Neste sentido a possibilidade de a indústria nacional reduzir o déficit não é fácil. É preciso que haja uma intensa e persistente política de encomendas da área pública, que representa de 30 a 35% do mercado, e fortes estímulos ao desenvolvimento tecnológico das indústrias para que possam ter condições competitivas internacionais para exportar, substituindo e compensando a importação feita pelas grandes empresas multinacionais. Infelizmente isto ainda não está acontecendo.
Contudo é preciso ressaltar as iniciativas promovidas pelo Ministério da Saúde direcionadas à reversão deste déficit nos últimos anos. Entre elas, as Parcerias de Desenvolvimento Produtivo (PDPs) são um marco da política industrial da saúde.
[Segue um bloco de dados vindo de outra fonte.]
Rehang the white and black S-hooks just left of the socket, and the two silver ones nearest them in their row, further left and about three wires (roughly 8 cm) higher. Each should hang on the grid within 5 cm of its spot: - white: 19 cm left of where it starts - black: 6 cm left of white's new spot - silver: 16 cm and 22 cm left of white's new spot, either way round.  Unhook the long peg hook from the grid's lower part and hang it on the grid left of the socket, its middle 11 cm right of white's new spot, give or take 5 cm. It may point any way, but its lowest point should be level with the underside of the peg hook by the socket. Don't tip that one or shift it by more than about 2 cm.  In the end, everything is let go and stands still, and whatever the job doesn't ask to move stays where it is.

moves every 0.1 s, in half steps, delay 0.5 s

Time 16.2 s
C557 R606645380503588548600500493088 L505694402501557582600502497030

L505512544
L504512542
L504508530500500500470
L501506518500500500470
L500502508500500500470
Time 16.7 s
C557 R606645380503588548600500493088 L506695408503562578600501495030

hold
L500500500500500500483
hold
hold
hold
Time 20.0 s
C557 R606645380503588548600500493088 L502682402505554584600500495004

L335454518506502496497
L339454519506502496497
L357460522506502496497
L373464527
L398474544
Este instrumento vem incentivando a produção nacional de medicamentos de média e alta tecnologia para o tratamento de diversas doenças como Aids e câncer, além de imunossupressores para pacientes transplantados que estão listados como estratégicos para o atendimento das demandas do Sistema Único de Saúde (SUS).
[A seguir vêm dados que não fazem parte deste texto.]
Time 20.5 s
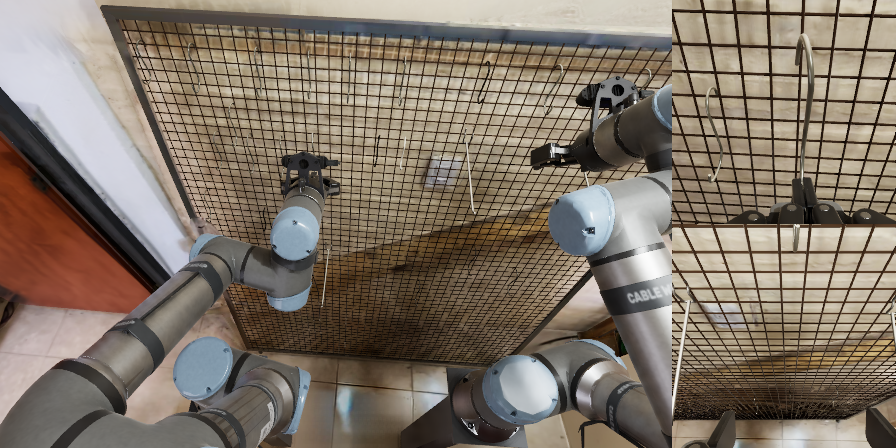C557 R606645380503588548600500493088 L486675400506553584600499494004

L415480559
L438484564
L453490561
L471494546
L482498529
Ainda é cedo para ter uma estimativa do impacto que esses medicamentos terão na redução do déficit quando passarem a ser produzidos no País, pois ainda estão em fase de estruturação ou de transferência de tecnologia para os laboratórios públicos. Porém, uma coisa é certa: muitas das empresas que fornecem para o SUS por meio de PDPs e também para o mercado interno tiveram sua competitividade beneficiada com a política de compras do Estado. Isso ocorre na medida em que este estímulo é capaz de gerar um fluxo de caixa promovido pelo fornecimento desses medicamentos para o SUS.
Outro fator que produz caixa nas empresas nacionais é a Lei dos genéricos. O problema é que o genérico não tem contribuído para a redução do déficit porque é baseado na importação, de no mínimo, dos princípios ativos, quando não do medicamento inteiro. A Lei deu força às indústrias brasileiras, mas agravou o déficit comercial. Neste aspecto, o País precisa de uma política que incentive a produção desses insumos farmacêuticos em território nacional, pois já passou da hora de a indústria verticalizar sua produção.
Agora é preciso uma política que transforme a robustez que muitas empresas brasileiras adquiriram com o desenvolvimento dos genéricos na produção de uma síntese local de melhor qualidade (me-toos) e na ampliação de seu portfólio de medicamentos similares e inovadores para o mercado. O País necessita de um forte estímulo porque a competição externa é dura e as empresas estrangeiras são muito mais robustas do que as nacionais como se pode ver na Índia e China.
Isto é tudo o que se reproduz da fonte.